Opini

Jumat, 12 Agustus 2011

RESONANSI Republika: Islam dan Demokrasi di Indonesia dan Turki (Sebuah Perbandingan)

0 komentar
 
Oleh: Syafi'i Ma'arif, Mantan Ketua Umum PP Muhammadiyah*

Guru saya almarhum Fazlur Rahman pernah mengatakan bahwa kebangkitan Islam yang sejati bukan berasal dari dunia Arab atau Pakistan, tetapi dari Indonesia dan Turki. Salah satu alasannya adalah karena kedua bangsa ini, di samping mayoritas penduduknya Muslim, juga tidak terbebani oleh konflik panjang teologis di kelampauan sejarahnya. Kedua bangsa ini lebih terbuka untuk menyerap gagasan-gagasan baru yang lebih segar.

Indonesia dengan penduduk 240 juta (88 persen Muslim) dan Turki 78 juta (97 persen Muslim) memang merupakan potensi sumber daya manusia yang dahsyat jika mendapat bimbingan dari para pemimpin yang mencerahkan. Bedanya, bumi Turki telah melahirkan seorang Recep Tayyip Erdogan, Deng Xiaoping-nya Turki, yang visioner dan karismatik, sedangkan Indonesia masih menanti kedatangan pemimpin tipe itu.

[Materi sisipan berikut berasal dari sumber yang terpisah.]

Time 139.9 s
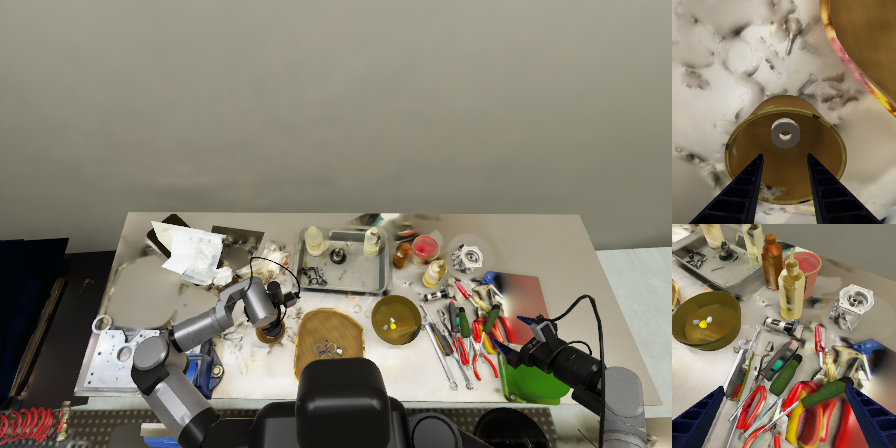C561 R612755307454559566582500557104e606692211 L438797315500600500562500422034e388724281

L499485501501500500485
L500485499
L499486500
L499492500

Nama Erdogan sekarang sudah sangat mendunia, tokoh-tokoh partai Islam di Indonesia umumnya jago kandang, hampir tanpa kecuali. Mereka sibuk dengan diri dan partainya masing-masing, tak punya waktu untuk melakukan perenungan mendalam tentang masalah bangsa dalam kaitannya dengan keislaman.
   
Dari sisi keragaman suku bangsa, Indonesia jauh lebih kompleks daripada Turki yang relatif homogen, sekalipun ada suku Kurdi yang ingin melepaskan diri dari Ankara. Mengenai kepartaian, kedua negara sama-sama memiliki sistem multipartai, tetapi di Turki telah muncul AKP (Partai Keadilan dan Pembangunan) yang memenangkan pemilu sejak tahun 2002.

AKP memang tidak membawa simbol Islam dalam namanya, tetapi seluruh dunia tahu bahwa partai ini bercorak Islam secara ideologis. Di Indonesia, partai-partai Islam sangat beragam dan sering berpecah-belah dan baku-hantam sesama mereka, bahkan tidak jarang berasal dari subkultur yang sama.
   
Secara teoretik, kedua bangsa Muslim ini sama-sama bertekad untuk membangun sistem demokrasi yang sehat dan kuat. Bedanya, di Turki demokrasi adalah alat untuk menciptakan kemakmuran dan kesejahteraan rakyat banyak, sekalipun belum merata. Di Indonesia, demokrasi masih berkutat pada tingkat seremoni dan teknis, belum banyak mengubah nasib rakyat yang merindukan keadilan dan kesejahteraan.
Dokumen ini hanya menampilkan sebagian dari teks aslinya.